Only a few short weeks ago, Geoff Papi-Watson had never been outside Australia. So it was pretty surreal when he found himself running through the streets of Sao Kitara Del Sol with the Olympic torch, as crowds of Brazilians cheered him on.
“There were people taking photos everywhere and cheering, even people running with me which was quite cool,” said Geoff. “It felt great.”
The Hobart teenager found himself in the privileged position of Official Olympic Torchbearer thanks to his volunteer work for The Happiness Cycle. As a thank you for Geoff’s community work, Olympic Games sponsor Coca‑Cola flew Geoff and his dad to Brazil for the event.
“The roads, buildings and people are pretty different,” Geoff said of the three days he spent touring Sao Paolo, Brazil’s largest city, before his run. “It’s a far cry from Hobart,” he exclaimed.
It’s a tough call to say whether dancing or soccer is Brazil’s favourite national pastime, so Geoff took the opportunity to check out both. First up, he danced with locals to Brazilian band Meninos do Morumbi.
“It was absolutely excellent,” Geoff said. “We all got involved in the playing and dancing, and the drums were great.”

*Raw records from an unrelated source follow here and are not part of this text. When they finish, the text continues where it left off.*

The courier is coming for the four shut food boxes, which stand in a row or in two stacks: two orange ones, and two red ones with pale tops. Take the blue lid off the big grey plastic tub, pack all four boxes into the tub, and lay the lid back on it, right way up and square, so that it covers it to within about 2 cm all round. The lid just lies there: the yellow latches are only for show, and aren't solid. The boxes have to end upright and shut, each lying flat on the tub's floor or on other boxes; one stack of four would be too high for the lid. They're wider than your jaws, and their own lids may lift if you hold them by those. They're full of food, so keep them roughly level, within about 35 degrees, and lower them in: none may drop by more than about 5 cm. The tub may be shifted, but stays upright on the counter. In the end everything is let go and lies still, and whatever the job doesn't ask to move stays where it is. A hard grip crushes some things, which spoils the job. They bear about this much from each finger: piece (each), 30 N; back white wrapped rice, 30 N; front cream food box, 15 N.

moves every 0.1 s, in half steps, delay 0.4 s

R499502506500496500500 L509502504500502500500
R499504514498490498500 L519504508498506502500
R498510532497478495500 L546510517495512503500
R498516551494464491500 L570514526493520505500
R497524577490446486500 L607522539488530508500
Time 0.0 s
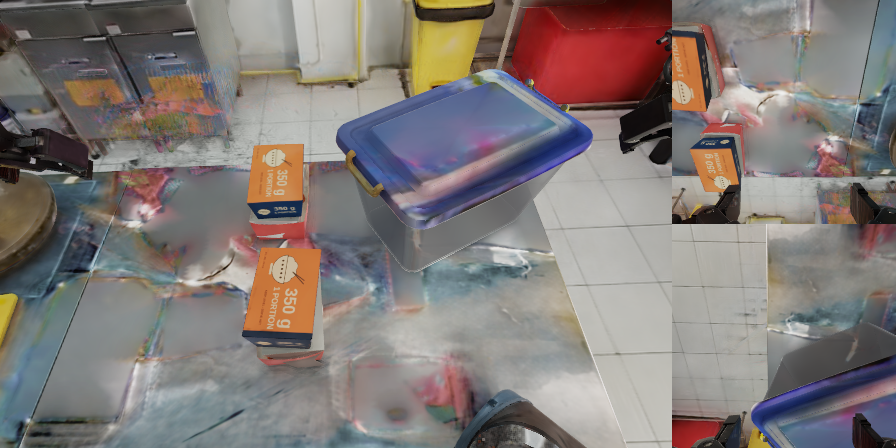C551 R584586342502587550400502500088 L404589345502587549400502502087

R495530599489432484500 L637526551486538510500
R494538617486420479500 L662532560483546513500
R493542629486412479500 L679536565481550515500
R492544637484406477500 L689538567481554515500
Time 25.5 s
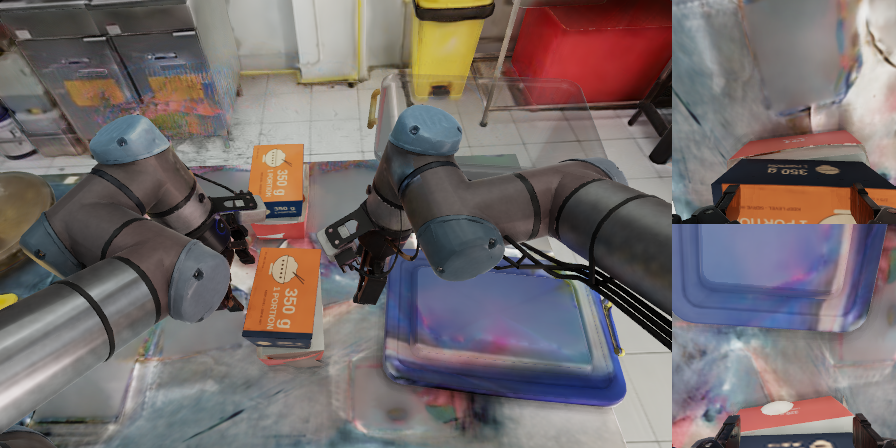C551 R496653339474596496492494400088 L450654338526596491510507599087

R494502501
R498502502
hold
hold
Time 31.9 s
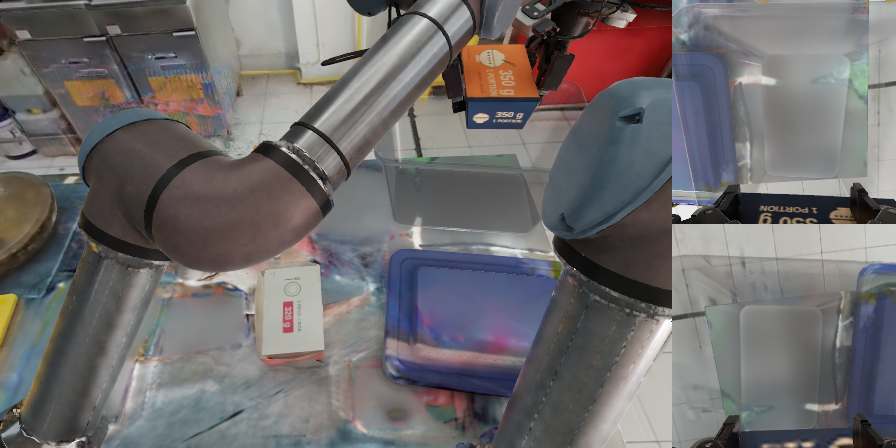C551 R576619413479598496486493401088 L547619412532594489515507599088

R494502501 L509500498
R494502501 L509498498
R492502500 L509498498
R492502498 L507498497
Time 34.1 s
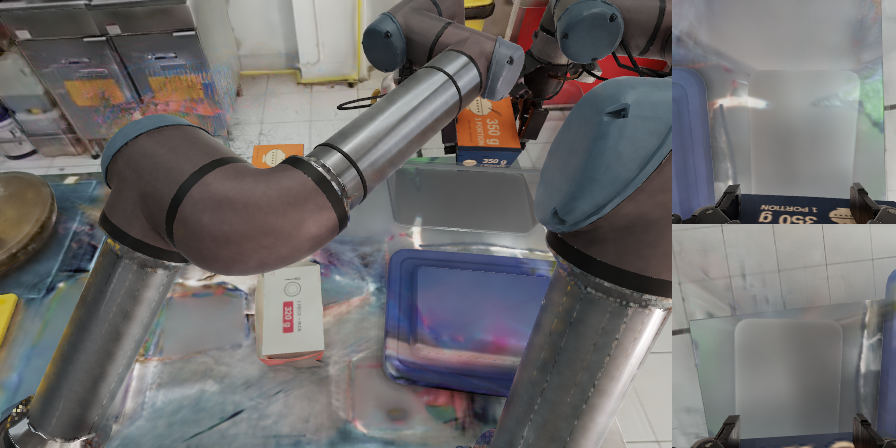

Geoff and his dad also visited the local soccer stadium. “It was big,” Geoff laughed. “The closest one to home I’ve always thought was pretty big, but looking at this one in Sao Paulo, it was absolutely gigantic!”
But it all paled in comparison to Geoff’s run with the torch.
While he’d been preparing for his big day for months, it wasn’t until Geoff saw torches that the reality of the moment fully dawned on him. “There were about 20 of them sitting there together. I didn’t really expect the torch to be as tall as it was,” he said.
“The actual fact that I was holding the current Olympic Torch it was just like - wow!”
After a short briefing in Portuguese, Brazil’s national language, Geoff was ready for his leg of the Olympic Torch Relay. But there were a few key pieces of advice that took him by surprise.
“When I was starting the run, I realised quickly not to hold the torch too close to my face,” he explained.
“As I was running, they kept saying, ‘keep the flame away from your face’ - I could definitely feel the heat!”
In the crowds of people lining the run, there was one face that stood out for Geoff – his dad. “It wasn’t what Dad said, it was more the emotion on his face that I noticed. There were even some tears of happiness,” Geoff recalled. “I’ve never seen him look like that in my life.”
Geoff has just arrived back in Hobart, and he’s carried a little of the Rio 2016 Olympic Games with him.
“I’m still in a bit of shock, he said. “I keep pulling the Olympic Torch out of its case and thinking, you know, is it actually real? I still can’t get over what a once-in-a-lifetime experience it was.”